A partial payroll tax holiday should boost spending a bit, but it won’t leave the economy in a partying mood.
The tax deal reached Monday by the White House and congressional Republicans would cut worker payroll tax contributions by about a third. The White House said the arrangement will put more money in workers’ pockets at a time when there is considerable concern about weak demand for goods and services undermining a fragile recovery.
But while any measure that is apt to boost spending wins support nowadays – after all, Fed chief Ben Bernanke has been prodding political leaders to take actions that will both support the economy now and restore fiscal balance in coming years – some experts say the payroll tax cut isn’t the perfect stimulus measure.
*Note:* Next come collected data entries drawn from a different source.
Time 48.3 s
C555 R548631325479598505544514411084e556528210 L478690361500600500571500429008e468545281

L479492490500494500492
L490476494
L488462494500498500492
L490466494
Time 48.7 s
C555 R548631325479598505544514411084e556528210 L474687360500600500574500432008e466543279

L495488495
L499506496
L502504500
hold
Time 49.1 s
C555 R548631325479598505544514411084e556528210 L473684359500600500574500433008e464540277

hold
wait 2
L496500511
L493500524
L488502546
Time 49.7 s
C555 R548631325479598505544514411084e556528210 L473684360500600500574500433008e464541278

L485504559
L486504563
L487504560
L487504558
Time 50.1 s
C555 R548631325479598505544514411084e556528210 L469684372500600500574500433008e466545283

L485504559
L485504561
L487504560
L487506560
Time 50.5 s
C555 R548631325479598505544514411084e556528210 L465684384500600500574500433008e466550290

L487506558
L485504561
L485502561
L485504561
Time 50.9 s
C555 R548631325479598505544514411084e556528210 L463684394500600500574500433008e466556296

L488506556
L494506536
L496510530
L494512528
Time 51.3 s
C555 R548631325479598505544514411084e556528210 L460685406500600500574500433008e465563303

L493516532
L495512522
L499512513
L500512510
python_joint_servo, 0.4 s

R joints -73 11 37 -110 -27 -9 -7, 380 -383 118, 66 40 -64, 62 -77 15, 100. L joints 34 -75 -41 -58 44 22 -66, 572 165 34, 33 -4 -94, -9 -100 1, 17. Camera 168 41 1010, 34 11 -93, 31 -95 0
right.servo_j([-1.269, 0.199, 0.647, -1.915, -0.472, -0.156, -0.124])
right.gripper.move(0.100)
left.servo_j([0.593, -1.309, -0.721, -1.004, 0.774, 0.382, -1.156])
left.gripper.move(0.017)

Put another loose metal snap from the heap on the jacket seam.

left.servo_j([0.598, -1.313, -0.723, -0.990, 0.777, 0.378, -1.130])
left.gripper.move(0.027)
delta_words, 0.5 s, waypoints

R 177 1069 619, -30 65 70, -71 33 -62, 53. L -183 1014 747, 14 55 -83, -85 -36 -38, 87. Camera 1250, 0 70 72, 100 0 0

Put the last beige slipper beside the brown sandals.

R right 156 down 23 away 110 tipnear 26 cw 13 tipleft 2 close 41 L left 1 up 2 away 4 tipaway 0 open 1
The Obama-Republican payroll tax holiday will cost $120 billion, which is “worth about twice as much” as the Making Work Pay tax credit will replace, says Roberton Williams of the Tax Policy Center.
But those goodies, like so much in the latest plan, are “skewed toward higher income,” he adds.
That’s bad, he says, because high earners are apt to save any added income, while those low on the wage scale tend to spend it out of necessity.
The payroll holiday will deliver windfalls of $4,000 or more for couples with income above $220,000, Roberton said, compared with the zilch they were receiving under the Making Work Pay program. The poor, meanwhile, will get less than they were receiving under Making Work Pay, he said.
A similar case against payroll tax holidays as a stimulus measure was outlined in a 2009 paper issued by the left-leaning Center for Budget Policies and Priorities.
One way to deal with that would be to set a cap on the income level at which the payroll tax holiday applies; another, aiming at more stimulus, would give workers a holiday on their entire payroll tax contribution. But the latter move would triple the cost of the maneuver.
Besides, such approaches wouldn’t play well with Republicans, whose tax-cutting priorities lie elsewhere.